DOH must conduct a sunrise review to evaluate transfer of the peer support counselor certification program to DOH with modifications to bring the program under DOH oversight, with structure, discipline, and continuing education requirements similar to other behavioral health licensure or certification programs. The plan for program modification must allow for grandfathering current individuals who hold a peer support counselor certification. This review must include evaluation the implications of such a transfer on professionalism, portability, scope of practice, approved practice locations, workforce, bidirectional integration, and appropriate deployment of peer counselors throughout the health system.

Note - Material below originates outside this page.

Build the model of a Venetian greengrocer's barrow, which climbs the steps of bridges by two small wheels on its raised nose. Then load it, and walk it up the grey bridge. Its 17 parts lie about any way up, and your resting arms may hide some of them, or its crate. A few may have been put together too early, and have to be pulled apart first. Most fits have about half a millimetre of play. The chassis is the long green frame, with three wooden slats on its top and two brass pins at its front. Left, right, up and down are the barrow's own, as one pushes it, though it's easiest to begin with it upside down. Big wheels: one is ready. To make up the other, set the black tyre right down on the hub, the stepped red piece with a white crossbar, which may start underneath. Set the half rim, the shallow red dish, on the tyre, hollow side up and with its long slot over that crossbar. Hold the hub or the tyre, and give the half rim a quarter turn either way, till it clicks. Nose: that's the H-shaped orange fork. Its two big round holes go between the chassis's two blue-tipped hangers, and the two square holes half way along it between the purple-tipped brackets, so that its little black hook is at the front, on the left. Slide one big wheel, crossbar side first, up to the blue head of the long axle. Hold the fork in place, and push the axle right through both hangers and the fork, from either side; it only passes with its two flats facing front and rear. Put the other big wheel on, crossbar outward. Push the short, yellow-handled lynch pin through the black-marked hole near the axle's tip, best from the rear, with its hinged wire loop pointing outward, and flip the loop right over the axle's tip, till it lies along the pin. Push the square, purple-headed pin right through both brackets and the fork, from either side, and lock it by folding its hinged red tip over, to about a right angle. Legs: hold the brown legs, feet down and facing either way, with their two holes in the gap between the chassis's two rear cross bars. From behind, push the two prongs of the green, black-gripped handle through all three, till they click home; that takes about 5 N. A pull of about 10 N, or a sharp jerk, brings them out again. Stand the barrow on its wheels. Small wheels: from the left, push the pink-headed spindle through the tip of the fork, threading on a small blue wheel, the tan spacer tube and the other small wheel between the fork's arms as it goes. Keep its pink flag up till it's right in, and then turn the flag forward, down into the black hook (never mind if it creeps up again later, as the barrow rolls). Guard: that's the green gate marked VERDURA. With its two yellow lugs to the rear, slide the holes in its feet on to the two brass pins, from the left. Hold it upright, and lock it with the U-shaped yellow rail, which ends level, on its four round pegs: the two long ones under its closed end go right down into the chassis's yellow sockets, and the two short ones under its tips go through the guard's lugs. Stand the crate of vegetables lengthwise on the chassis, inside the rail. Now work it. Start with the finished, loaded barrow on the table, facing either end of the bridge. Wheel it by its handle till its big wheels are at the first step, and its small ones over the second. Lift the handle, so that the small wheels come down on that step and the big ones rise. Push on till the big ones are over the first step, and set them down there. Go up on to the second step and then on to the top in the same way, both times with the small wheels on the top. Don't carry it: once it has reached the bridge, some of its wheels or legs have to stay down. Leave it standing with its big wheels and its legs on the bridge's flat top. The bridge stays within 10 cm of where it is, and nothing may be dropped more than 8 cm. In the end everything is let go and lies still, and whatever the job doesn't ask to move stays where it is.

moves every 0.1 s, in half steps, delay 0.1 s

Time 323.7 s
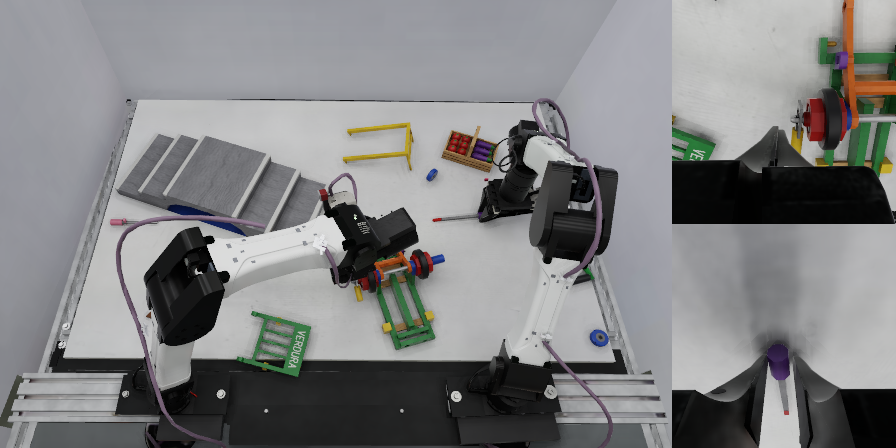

DOH must conduct a sunrise review to evaluate the need for the creation of an advanced peer support specialist credential for peer support services provided in the areas of mental health, substance use disorders, and forensic behavioral health. The requirements for the credential must:
be accessible to individuals in recovery;
integrate with HCA's peer counselor certification program;
provide requirements that are more stringent than HCA's peer counselor certification program, but are less stringent than DOH's existing behavioral health credentials;
provide oversight, structure, discipline and continuing education requirements typical for other professional licenses and certifications;
allow advanced peer support specialists to maximize the scope of practice suitable to their skills, lived experience, education and training;
allow advanced peer support specialists to practice and receive reimbursement in behavioral health capitation rates in the full range of settings in which clients receive behavioral health services;
provide a path for career progression to more advanced credentials; and
incorporate consideration related to criminal history and recovery from behavioral health disorders.
The time limit is eliminated for an AAC who applies for registration to work as an AAC while the application is being processed, provided that the applicant must provide required documentation to DOH within reasonable time limits. The time limit to submit the application to DOH following the start of employment is increased from 7 days to 30 days.
Appropriation: None.
Fiscal Note: Available. New fiscal note requested on March 20, 2019.
Creates Committee/Commission/Task Force that includes Legislative members: No.
Effective Date: Ninety days after adjournment of session in which bill is passed.
Staff Summary of Public Testimony on Second Substitute House Bill: The committee recommended a different version of the bill than what was heard. PRO: In 2015-2016, I brought Ricky's Law to the Legislature in an effort to help people who are in the throes of addiction achieve recovery. It went into effect in April 2018, and there are now 45 secure detoxification beds located in Chehalis and Spokane. In the past ten months, only 35 percent of the beds have been occupied, which is because of implementation issues and not because of need. People are dying because of preventable overdoses from a treatable disease. Amendments are needed so that no more people are lost. The DCR protocols are not written to assist in analyzing serious harm in the context of addiction where unique risks are presented such as sepsis and overdose. Other issues exist which are being pursued through the budget. The majority of patients detained for care in secure detox are electing to continue receiving voluntary care. The protocol updates will help utilization and clarify who is appropriate for these facilities. Lack of utilization is more of an education piece than anything. Adding stabilization to the title of this facility instead of just detoxification matches more closely the service that we provide.
Persons Testifying: PRO: Representative Lauren Davis, Prime Sponsor; Tony Prentice, American Behavioral Health Systems.
Persons Signed In To Testify But Not Testifying: No one.